The Oklahoma City Zoo said a rare and most likely genetic condition contributed to the death of their elephant, Chai.
After a controversial trek across the country, Chai settled in Oklahoma City from Seattle last May and died in January.
The original results from the Oklahoma City Zoo were that Chai died of a bacterial infection.
She had also been losing body fat, zoo officials said.
Her bones were donated to the Museum of Osteology, where they're being processed for display.
It was her teeth that offered another tip about the Asian elephant's poor health.
The molars were apparently infected, twisted and deformed, issues that were likely getting worse of a period of years as she shed each set, according to Veterinary Services Director Jennifer D'Agostino.

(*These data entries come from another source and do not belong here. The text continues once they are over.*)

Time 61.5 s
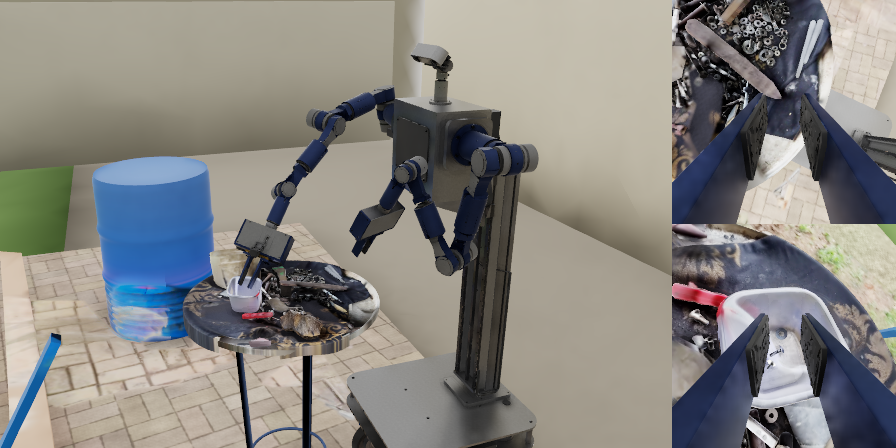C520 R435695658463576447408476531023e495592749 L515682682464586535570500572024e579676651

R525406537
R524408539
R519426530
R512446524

Zoo officials said Chai had a good appetite and ate well before her death, but was not getting enough caloric content from her food because of the improper chewing issue.
But because certain molars are almost impossible to see during routine checks, D'Agostino said there was nothing they could've done to save her.
However, the zoo has plumber’s cameras they use annually to check the hard-to-reach molars in their elephants, but D’Agostino said they had not been used yet on Chai before her death.
She said the zoo plans to use those cameras twice a year on all elephants in the future to monitor their teeth.
D’Agostino said she could not confirm the bacterial infection that killed Chai was caused by the tooth infection, but that it is a possibility.
Friends of the Woodland Park Zoo Elephants in Seattle read the update about Chai’s teeth and released this statement:
“Chai's congenital abnormality of her teeth should have progressed slowly over what is an elephant's 60 to 70 year lifespan. The fact that Chai suffered such sudden, massive weight loss in less than one year at the Oklahoma City Zoo is suspect. We are reviewing medical records which raise many red flags about the level of care and attention to Chai's conditions. Had Chai been retired to a sanctuary, where she would have received 24/7 monitoring and expert veterinary care, she might be alive today."